Said electrical transmission elements are one each conductive strips (3). One of the conductive strips (3) is negatively charged at both ends, and the other one is positively charged at both ends. One side of the conductive strips (3) can be coated with an insulator material, and the other side thereof can be coated with serigraphy paint. By means of this, a conductive strip (3) turns into a layered structure (FIG. 3, Detail A). Ceramic-based panels (19) are made of ceramic materials, and particularly made of glass materials.

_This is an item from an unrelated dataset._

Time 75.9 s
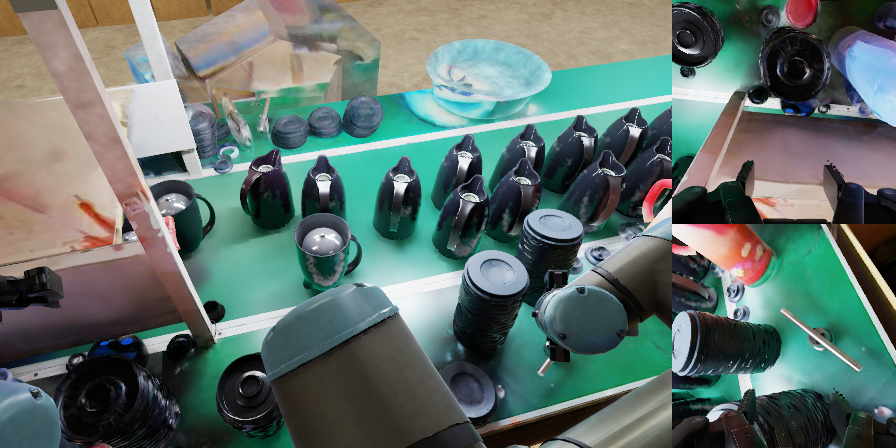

In more details, the operation of the present invention is as follows. The conductive strips (3), which transmit electricity, are negatively and positively charged, and they transmit power to a functional element (20). The functional element (20) operates at low voltage. For instance, it can be a LED illumination source, a signal or indicator lamp, or it can be a button which operates by means of power. The power, provided from a power supply (22), is guided to the conductive strips (3), and by means of this, power is transmitted to the functional element (20). The power, supplied from the power supply, is the power supplied from the mains by means of cables. The cables may be directly connected to the conductive strips (3), or instead of that, an electronic card may be used.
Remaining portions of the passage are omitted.